I left my previous job because it was a poisonous environment - the actual job I loved - but the people were nasty and it was like being in school. Everyone would slate each other and the girl I worked with directly was a nasty piece of work, always putting me down and making nasty comments. I grew to ignore it, but the last 3 months of that job I would cry on my drive home. Enough was enough, I didn't want to be belittled everyday of my life, so I found a new job. I was trying to remain strong.
my mother died 5 years ago and it hit me hard, I was put on anti depressants etc and didn't want to be that bullied person anymore (I was bullied throughout school - from start to finish - even at uni - because I didn't drink or listen to latest hits or fit in).
So my new job is a fresh start.
Well, not great. I am always being ignored or excluded - a girl started same time as me and she fit in straight away.
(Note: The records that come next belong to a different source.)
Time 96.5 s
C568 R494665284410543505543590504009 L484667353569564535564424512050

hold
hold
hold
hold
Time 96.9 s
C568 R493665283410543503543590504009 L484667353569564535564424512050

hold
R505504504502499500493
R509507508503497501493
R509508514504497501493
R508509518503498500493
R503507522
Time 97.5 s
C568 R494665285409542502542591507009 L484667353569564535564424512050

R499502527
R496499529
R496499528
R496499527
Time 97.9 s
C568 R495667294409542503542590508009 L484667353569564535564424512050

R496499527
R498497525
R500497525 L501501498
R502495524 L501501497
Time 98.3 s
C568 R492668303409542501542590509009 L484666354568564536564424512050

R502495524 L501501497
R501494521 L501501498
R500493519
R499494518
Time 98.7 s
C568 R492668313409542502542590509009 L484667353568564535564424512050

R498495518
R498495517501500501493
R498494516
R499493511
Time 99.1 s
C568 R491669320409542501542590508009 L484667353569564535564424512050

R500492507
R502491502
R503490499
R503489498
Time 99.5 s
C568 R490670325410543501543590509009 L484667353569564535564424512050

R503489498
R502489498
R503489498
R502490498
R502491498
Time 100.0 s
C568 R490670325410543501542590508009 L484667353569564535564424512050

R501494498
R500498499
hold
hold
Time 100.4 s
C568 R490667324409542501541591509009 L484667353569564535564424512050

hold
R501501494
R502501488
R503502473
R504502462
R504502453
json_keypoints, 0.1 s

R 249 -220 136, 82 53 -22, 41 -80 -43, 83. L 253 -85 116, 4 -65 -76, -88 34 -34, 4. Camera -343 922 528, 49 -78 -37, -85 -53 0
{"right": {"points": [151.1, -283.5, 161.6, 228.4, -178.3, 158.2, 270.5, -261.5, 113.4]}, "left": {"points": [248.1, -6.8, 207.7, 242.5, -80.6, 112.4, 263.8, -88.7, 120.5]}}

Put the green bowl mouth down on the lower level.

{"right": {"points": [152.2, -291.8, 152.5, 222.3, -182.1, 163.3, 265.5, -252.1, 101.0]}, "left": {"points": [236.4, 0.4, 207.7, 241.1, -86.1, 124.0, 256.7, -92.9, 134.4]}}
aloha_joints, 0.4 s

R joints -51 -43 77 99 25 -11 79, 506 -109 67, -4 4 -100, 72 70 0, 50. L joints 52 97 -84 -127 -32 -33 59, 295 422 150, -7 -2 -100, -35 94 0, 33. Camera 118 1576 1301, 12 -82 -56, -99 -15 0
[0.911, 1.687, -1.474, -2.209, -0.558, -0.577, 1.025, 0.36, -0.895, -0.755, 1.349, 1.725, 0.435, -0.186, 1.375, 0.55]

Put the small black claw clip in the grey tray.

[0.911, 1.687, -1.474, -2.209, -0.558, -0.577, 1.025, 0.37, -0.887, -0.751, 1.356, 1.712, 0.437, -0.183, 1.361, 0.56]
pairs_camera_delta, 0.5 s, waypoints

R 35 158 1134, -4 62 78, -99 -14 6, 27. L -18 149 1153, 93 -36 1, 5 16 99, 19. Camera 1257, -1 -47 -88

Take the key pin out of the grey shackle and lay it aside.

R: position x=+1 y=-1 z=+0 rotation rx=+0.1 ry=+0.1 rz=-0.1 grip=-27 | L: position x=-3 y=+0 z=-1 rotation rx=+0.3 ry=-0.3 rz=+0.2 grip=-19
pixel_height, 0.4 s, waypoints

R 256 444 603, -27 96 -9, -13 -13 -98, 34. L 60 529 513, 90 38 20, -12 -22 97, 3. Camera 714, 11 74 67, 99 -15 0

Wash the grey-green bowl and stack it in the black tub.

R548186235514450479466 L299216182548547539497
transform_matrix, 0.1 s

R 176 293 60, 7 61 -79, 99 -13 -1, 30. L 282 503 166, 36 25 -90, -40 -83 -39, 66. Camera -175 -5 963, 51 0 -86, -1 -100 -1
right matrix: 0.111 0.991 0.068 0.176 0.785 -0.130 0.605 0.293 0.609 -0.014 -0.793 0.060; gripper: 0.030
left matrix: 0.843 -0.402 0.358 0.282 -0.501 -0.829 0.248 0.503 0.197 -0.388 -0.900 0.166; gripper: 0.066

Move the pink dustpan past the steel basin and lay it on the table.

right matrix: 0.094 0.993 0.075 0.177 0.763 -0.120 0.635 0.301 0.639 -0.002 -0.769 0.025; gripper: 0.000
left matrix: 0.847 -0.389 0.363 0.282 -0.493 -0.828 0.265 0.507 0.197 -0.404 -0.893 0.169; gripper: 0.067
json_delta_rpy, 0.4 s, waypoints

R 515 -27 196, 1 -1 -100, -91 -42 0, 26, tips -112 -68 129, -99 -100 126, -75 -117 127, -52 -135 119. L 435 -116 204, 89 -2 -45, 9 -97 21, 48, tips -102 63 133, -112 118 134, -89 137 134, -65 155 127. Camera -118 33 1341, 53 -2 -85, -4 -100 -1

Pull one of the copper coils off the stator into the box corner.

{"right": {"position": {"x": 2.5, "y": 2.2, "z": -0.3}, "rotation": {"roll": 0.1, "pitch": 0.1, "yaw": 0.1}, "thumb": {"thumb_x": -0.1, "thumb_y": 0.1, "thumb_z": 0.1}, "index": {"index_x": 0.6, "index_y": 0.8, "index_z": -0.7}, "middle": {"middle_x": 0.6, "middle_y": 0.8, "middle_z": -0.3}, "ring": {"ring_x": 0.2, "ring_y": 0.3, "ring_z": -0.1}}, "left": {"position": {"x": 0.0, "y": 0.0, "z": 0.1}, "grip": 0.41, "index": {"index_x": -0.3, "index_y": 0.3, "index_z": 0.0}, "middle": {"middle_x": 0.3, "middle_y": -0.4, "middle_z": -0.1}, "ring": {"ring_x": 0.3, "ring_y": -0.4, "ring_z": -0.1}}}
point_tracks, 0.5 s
Again, I don't. I am studying Chemistry as a hobby on the side, and I prefer to listen to BBC Radio 3 over Radio 1, and this has sort of given them a skewed impression of me.
I find myself talking to thin air, being ignored when I make a comment or give an idea.
I had hoped that once everyone grew up, and left school, this sort of behaviour stopped.
I'm not a bad person, I am assertive (more so than before) but not OTT, I have come out of my shell. I have different tastes to someone of my age, so maybe it is that, and I don't want to change what I like or do for others. But it is hard, I find myself nearly in tears because I can't take it. If I try and ask a question, I don't even get eye contact, just completely blanked, like no one has asked a question. At lunch, everyone goes off and I don't get an invite.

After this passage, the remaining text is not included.